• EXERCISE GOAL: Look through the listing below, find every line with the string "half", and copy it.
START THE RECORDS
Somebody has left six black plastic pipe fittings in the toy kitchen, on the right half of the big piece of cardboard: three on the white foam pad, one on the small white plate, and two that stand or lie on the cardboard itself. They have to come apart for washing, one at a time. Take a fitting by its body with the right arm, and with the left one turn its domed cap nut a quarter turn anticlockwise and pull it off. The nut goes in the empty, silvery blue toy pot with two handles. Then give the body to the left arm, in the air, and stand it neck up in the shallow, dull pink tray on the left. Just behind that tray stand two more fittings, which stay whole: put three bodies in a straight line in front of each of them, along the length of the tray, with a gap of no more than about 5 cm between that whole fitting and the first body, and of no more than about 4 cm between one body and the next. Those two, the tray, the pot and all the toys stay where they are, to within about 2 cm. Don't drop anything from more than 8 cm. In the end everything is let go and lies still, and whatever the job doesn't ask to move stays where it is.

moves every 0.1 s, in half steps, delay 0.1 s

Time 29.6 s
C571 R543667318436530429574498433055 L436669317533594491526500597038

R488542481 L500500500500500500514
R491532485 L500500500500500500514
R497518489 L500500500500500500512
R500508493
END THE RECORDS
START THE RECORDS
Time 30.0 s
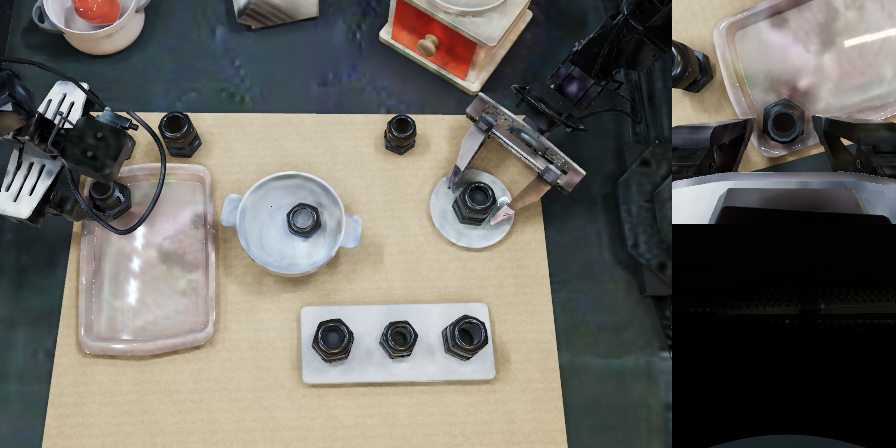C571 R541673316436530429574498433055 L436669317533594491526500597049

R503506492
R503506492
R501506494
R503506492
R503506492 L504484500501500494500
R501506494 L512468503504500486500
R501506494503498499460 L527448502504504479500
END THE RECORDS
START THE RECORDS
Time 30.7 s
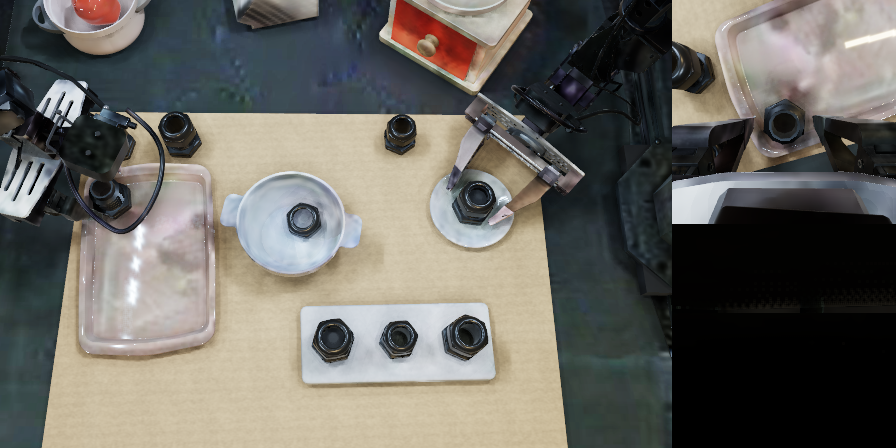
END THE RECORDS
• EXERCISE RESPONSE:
Somebody has left six black plastic pipe fittings in the toy kitchen, on the right half of the big piece of cardboard: three on the white foam pad, one on the small white plate, and two that stand or lie on the cardboard itself. They have to come apart for washing, one at a time. Take a fitting by its body with the right arm, and with the left one turn its domed cap nut a quarter turn anticlockwise and pull it off. The nut goes in the empty, silvery blue toy pot with two handles. Then give the body to the left arm, in the air, and stand it neck up in the shallow, dull pink tray on the left. Just behind that tray stand two more fittings, which stay whole: put three bodies in a straight line in front of each of them, along the length of the tray, with a gap of no more than about 5 cm between that whole fitting and the first body, and of no more than about 4 cm between one body and the next. Those two, the tray, the pot and all the toys stay where they are, to within about 2 cm. Don't drop anything from more than 8 cm. In the end everything is let go and lies still, and whatever the job doesn't ask to move stays where it is.
moves every 0.1 s, in half steps, delay 0.1 s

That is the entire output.